To increase referrals at the Urban Upbound LIC VITA site, we conducted a referral lottery. Filers were given the opportunity to make any referrals immediately after they had their taxes prepared but before they left the site.
Each referral card had a unique referral code and the ﬁlers’ name and phone number. Filers could then take a photo of the referral card and text the photo to up to ten people. The ﬁler would then receive a scratch ticket for each person they texted to give to their friend or family. If the scratch ticket is a winning scratch card, the referrer and the referred split the earnings equally.

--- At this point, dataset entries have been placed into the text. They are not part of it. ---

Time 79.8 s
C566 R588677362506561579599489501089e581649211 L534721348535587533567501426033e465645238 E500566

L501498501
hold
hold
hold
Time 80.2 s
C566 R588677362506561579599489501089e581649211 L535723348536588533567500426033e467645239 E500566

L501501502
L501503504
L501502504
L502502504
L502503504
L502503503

With a total reward value of $5,000, it was important to establish that the random reward incentive was worth the cost. Additionally, we had conflicting hypotheses about the tangibility of the ticket. It is theoretically easier to refer more people if you can do it entirely digitally.
However, there is an additional power around tangibility and concreteness (as well as heightened curiosity and potential regret) to motivate the referred to come to the site if they have the physical ticket. Therefore, we had three different referral cards that we randomly distributed during intake.

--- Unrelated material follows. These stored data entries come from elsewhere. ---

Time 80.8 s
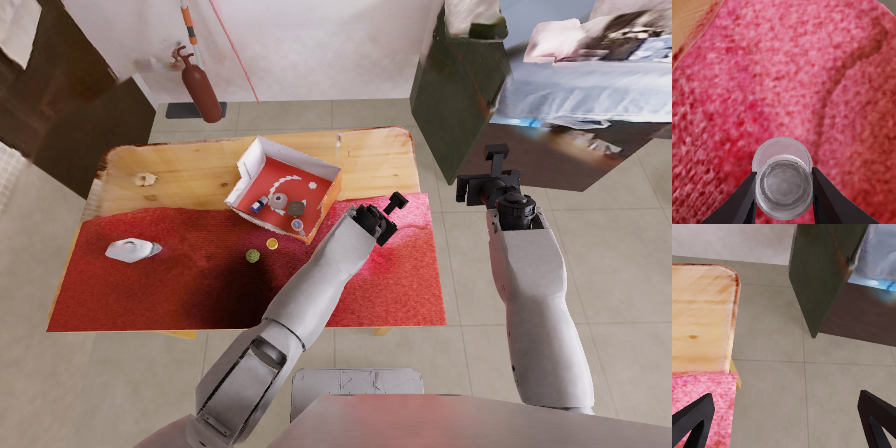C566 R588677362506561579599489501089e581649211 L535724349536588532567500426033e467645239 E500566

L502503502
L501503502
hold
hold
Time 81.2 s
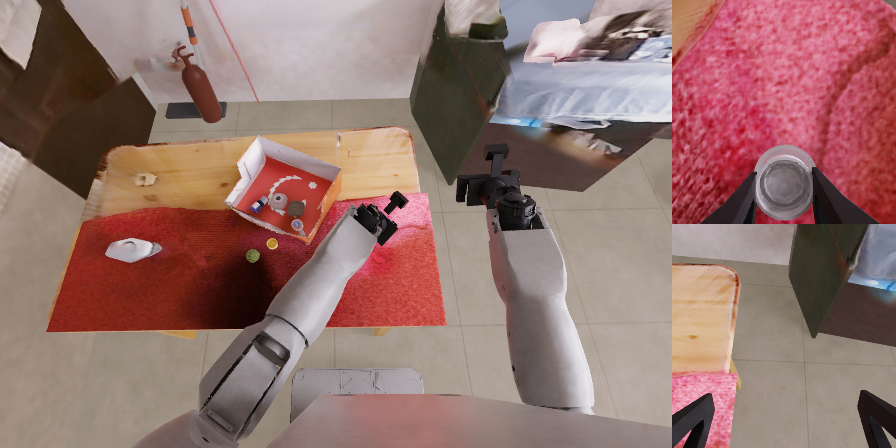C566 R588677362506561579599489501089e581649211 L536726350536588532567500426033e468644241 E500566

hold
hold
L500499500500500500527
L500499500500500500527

- Simple Referral: A simple referral with no mention of any scratch
- Promised Ticket: A promised scratch ticket that the referred could collect at the site.

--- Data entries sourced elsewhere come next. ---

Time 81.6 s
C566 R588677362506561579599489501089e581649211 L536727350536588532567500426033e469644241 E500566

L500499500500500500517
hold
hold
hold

- Physical Ticket: A physical scratch ticket that the referrer received to give to the referred to bring to the
Filers were gently encouraged to take a picture of the referral card and text it while still at the VITA site. We then tracked how many photo texts were sent from each card and how many new ﬁlers came in with each unique referral code. We compared these metrics across all three conditions to determine the most effective way to increase the number of people referred and the number of referred people who act on that referral to get their taxes done.
During the tax season, we asked about 2,590 ﬁlers if they wanted to make a referral and 17% of those ﬁlers texted at least one person a photo of their referral card.
Those who texted sent the image to 4.2 people, on average. In this pilot, the referral program resulted in 1,845 text messages to tell people about the LIC VITA site.
However, only about 2% of those who received the text messages came in to ﬁle their taxes at the site. So while the referral program was effective at making referrals, it was less effective at encouraging follow-through by the referred. However, we did ﬁnd meaningful differences between the referral cards:
- The scratch ticket (promised or physical) increased the number of people who made a referral by 60% (N=2590; p-value<0.01). However, once someone decided to make at least one referral, the number of referrals made did not vary across conditions.
- Those who received the tangible ticket were almost ﬁve times more likely to come to the VITA site to have their taxes prepared when compared to the simple referral. Less than 3% of ﬁlers who made a simple referral had a referrer come in, compared to over 10% of the ﬁlers who received a tangible ticket. This experiment demonstrates the real value of concreteness and tangibility to motivate behavior.
In this pilot, 1,845 people received a text message about the VITA site, but it ultimately only brought in 31 new ﬁlers. However, 40% of the new ﬁlers claimed the earned income tax credit (EITC), which totaled an additional $15,673 in tax credits to these families. If the tangible lottery ticket were to be scaled across New York VITA sites, we would expect this to lead to 116,850 text message referrals, 3,391 more ﬁlers, and an additional $1.77 million in tax credits.
Scaling the tangible lottery ticket across New York should to lead to an additional $1.77 million in claimed tax credits.